Nature de la demande et contexte
[2] Mme Alexiss Rusnak (la requérante) a présenté une demande de réexamen le 11 septembre 2020. Elle demande au Conseil de réexaminer le refus opposé par le greffier de traiter une plainte pour représailles liée à la santé et à la sécurité, qu’elle a déposée en août 2020 en vertu de la partie II (Santé et sécurité au travail) du Code.
[3] Afin de bien comprendre l’affaire, le Conseil doit résumer brièvement les événements qui ont mené à la présente demande. Le Conseil souligne par ailleurs que la partie II du Code a été modifiée le 1er janvier 2021 par la substitution du terme « chef » (chef de la conformité et de l’application) au terme « ministre » (ministre du Travail). Étant donné que les faits de la présente affaire se sont produits avant l’entrée en vigueur de ces changements, le Conseil emploiera la terminologie qui était en usage avant le 1er janvier 2021.
[4] Le 5 novembre 2019, Mme Rusnak a exercé un refus de travailler en vertu du paragraphe 128(1) du Code, dans le cadre de ses fonctions à Affaires mondiales Canada. L’affaire a été transmise au Programme du travail d’Emploi et Développement social Canada, et un délégué officiel de la ministre (le délégué de la ministre) a mené une enquête sur le refus de travailler.
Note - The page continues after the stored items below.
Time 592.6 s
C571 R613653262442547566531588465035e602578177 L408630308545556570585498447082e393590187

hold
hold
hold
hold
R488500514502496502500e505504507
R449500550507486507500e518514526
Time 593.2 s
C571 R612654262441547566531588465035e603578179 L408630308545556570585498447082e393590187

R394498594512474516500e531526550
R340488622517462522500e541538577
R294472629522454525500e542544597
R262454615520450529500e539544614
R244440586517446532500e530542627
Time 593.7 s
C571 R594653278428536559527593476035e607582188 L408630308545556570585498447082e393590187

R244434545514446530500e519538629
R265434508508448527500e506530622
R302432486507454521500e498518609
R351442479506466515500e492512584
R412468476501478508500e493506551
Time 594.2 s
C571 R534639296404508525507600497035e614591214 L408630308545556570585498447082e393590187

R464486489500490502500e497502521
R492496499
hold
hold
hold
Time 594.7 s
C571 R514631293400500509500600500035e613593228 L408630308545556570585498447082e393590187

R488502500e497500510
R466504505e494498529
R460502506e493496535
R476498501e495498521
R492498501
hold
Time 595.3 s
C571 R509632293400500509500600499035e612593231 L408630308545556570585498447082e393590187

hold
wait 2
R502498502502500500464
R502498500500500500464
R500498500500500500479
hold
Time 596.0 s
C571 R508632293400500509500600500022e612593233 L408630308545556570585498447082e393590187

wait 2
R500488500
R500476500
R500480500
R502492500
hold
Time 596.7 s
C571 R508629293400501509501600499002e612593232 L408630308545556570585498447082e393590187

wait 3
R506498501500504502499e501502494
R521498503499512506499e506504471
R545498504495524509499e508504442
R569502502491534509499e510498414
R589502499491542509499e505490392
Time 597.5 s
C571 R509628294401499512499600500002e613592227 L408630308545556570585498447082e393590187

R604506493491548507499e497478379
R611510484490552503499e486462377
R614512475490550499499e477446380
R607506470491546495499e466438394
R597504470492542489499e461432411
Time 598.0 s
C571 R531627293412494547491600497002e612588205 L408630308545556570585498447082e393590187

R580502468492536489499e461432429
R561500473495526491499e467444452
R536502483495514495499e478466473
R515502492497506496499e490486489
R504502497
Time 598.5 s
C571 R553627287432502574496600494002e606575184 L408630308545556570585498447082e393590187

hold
[5] Le 22 janvier 2020, le délégué de la ministre a communiqué une décision dans laquelle il concluait qu’il n’y avait pas de danger et que Mme Rusnak ne pouvait donc maintenir son refus de travailler. Le 28 janvier 2020, Mme Rusnak a présenté une demande pour interjeter appel de cette décision au Conseil en vertu du paragraphe 129(7) du Code. Cette demande d’appel, visant la décision concluant à l’absence de danger, a été transmise au Conseil aux fins de son examen (dossier du Conseil no 033522-C).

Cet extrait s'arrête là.